Movie Review : Doctor Strange (2016)
Doctor Strange was a superhero that few people knew outside of true blue comic books dorks before being given his own movie like every superhero in Marvel's goddamn catalog. If you knew who Doctor Strange was, it meant you were really into comic books and not one of the lecturing posers on the internet. That is not the case anymore. The movie adaptation was well-received by critics last Fall and even made its money in the box office. Fast forward six months, Doctor Strange is not available for free on streaming devices and where does that leave our good doctor? Kind of nowhere, really because the movie sucked. Sure, it's colorful and features impressive special effects, but it doesn't make up for that lumbering fiasco of a movie. If anything, it's a colorful lumbering fiasco with impressive special effects.
Stephen Strange (Benedict Cumberbatch, who else?) is an arrogant world-renowned neurosurgeon who lost the passion for his work. He only takes cases that can offer him excitement and professional accolades, turning down everyone else or declaring them untreatable. When Strange is involved in a fateful car crash that mangles his precious hands one evening, rendering him untreatable to modern science. Frustrated by his own powerlessness over the situation, he travels to Nepal on the suggestions of one of his "once untreatable" case who's been miraculously healed by Oriental medicine. What Strange discovers in Nepal is much more than new ways of healing, he discovers his true purpose: protecting the Earth from the "dark dimension."

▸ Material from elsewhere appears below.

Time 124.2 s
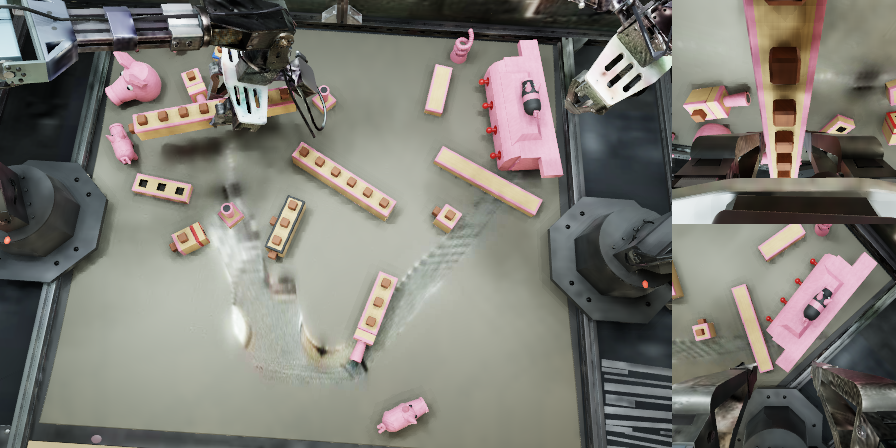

All right. * cracks knuckles *
There is no real antagonist in Doctor Strange. Sure, they're the Mads Mikkelsen character you're going to tell me, but he's got critical flaws that render him fangless as a villain. For example, he's got no personality of his own outside of the walking martial arts movie cliché of being the former student who dabbled in the dark arts and became super powerful. Mikkelsen and Tilda Swinton's character are both reflections of Stephen Strange's boundless ambition and untamable confidence, mirroring his possible fates whether he chooses to use them for the collective good or for his own empowerment. There is no real conflict in Doctor Strange. He is always in complete control of his destiny. He's a cocky blowhard who wants to heal, but remains kind of a cocky blowhard throughout the movie, which is best illustrated in the scenes where Strange uses his powers to teleport in to his generic love interest's * hospital in order to get treatment for his battlefield wounds. He uses her for new purposes, but he's still using her.
What I don't get is that Stephen Strange already had a purpose before embarking on his mystical journey: healing people. Sure, a tragic car accident took it away from him but what Doctor Strange conveniently forgets is that he had already turned his back on it. His arrogance and boredom lead him to turned uninteresting patients away, so given that Strange doesn't change all that much during the movie: what does actually prevent him of becoming that arrogant genius again. It's bad enough he effortlessly outwits the "real antagonist" (who's introduced in the last ten minutes of the movie) using a trick a twelve year old would fend off, Strange is bound to get bored of fending off impotent space monster, isn't he? He's placed in this position of absolute power again without having significantly changed. And all of that stems from having a paper thin pseudo-antagonist.
I'll give it to Marvel: they tried to do something different with Doctor Strange. They swapped the long and overedited fistfights with long, colorful and overedited scenes of pseudo-martial arts fights with scrawny people drawing things in the air. It's not as breathless and redundant as some of their blandest movies, but it's still boring and critically flawed. Sure, it's colorful and there are Inception-like trippy special effects, but so what? If you want to watch Inception, watch Inception. It's a better movie anyway. I hesitated before reviewing Doctor Strange because I'm tired of shitting on superhero movies, but seeing Wonder Woman this weekend reminded me that this kind of movie is unacceptable. Guardians of the Galaxy Vol.2 is another example. There is no excuses for mass produced, shit movies. Not when you're releasing great ones in between.
* Played with admirable vigor by the admirably vigorous Rachel McAdams.